В нашу укромную бухточку стремительно – плевать хотел на почти встречный ветер! – влетел под одними косыми парусами трехмачтовый клипер. Я не своим голосом заорала; на этот вопль повскакали все, даже мертвецки пьяные, только было уже поздно. Потому что на этом корабле сидели не вахлаки в синих мундирах, а люди, привыкшие воевать.
Клипер еще разворачивался, а пушки были уже нацелены на нас. Борт ощетинился стволами, и зычный голос проорал, чтобы мы, поганые негры, так и так нашу мать, стояли смирно и не рыпались.

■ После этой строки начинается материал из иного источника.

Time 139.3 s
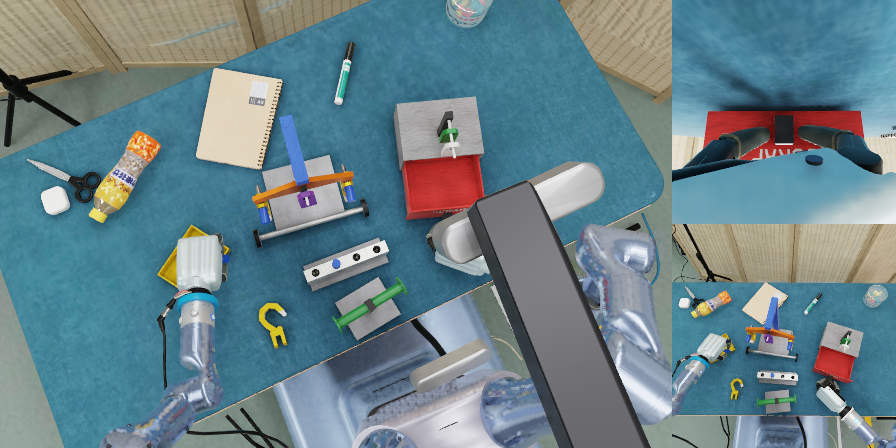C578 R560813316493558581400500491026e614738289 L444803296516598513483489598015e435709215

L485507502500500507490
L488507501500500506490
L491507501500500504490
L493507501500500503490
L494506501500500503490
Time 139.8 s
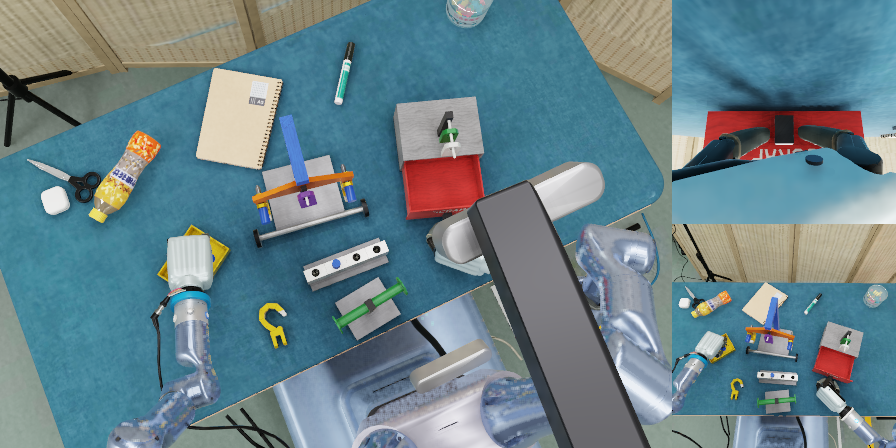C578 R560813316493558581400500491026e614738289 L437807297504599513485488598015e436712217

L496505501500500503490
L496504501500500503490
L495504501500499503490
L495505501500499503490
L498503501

Можно было бы схватить высунувшего голову из люка сына и сигануть за борт. Можно было бы попытаться дать стрекача в мангры, где с собаками не разыщешь. Вместо этого я, как гвоздем пришитая к палубе, стояла и пялилась на пожилого чернобородого испанца в повязке на голове почти такого же цвета, как моя. Один глаз у него был завязан черной тесьмой. Этот глаз я у него выбила кованым каблуком туфли двенадцать лет тому назад.
С нами наши судьбы!
А две шлюпки, спущенные в воду с такой быстротой, что глаз протереть не успеешь, летели на мангровую отмель, и на них находилось десятка полтора вооруженных до зубов людей.

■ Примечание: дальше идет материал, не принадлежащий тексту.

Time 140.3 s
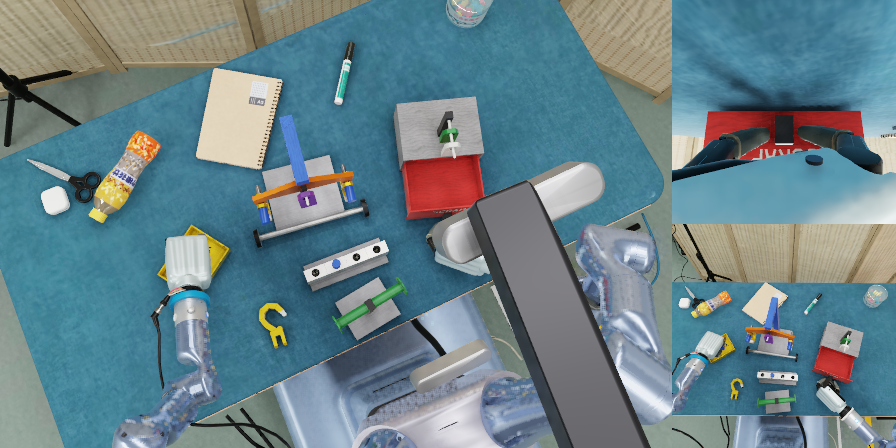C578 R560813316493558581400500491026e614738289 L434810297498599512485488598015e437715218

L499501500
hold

Разговоров не было, кроме ругани. Действовали дружно и быстро, словно не первый раз, да так оно и было.
Одни, толкая еще не очухавшихся бедолаг в хвост и гриву, собирали негров в лодки.
Другие рассыпались по барке, и вопль, раздавшийся из трюма, превзошел во много раз тот, что раздавался оттуда в начале ночи.
Людей в обе лодки набили, как селедку в бочку. Я примечала все вокруг, приметила и странные, выжидательные взгляды, которые на меня бросали и муженек, и куманек.
Не знаю, было ли у меня что-нибудь эдакое на лице написано. Раковины Олокуна гремели над ухом, ясно и призывно, и снова моя покровительница Йемоо уступила свое место Огуну Феррайлю, богу битвы.
Нас подняли на борт и выстроили на палубе. Капитан – насколько можно было судить по обращению с ним – оказался коренастым рыжим детиной. Он оглядел наш понурившийся строй. Точнее, все понурились, кроме меня. Я же стояла руки в боки и напустила на себя самый разбитной и шлюховатый вид, какой только могла.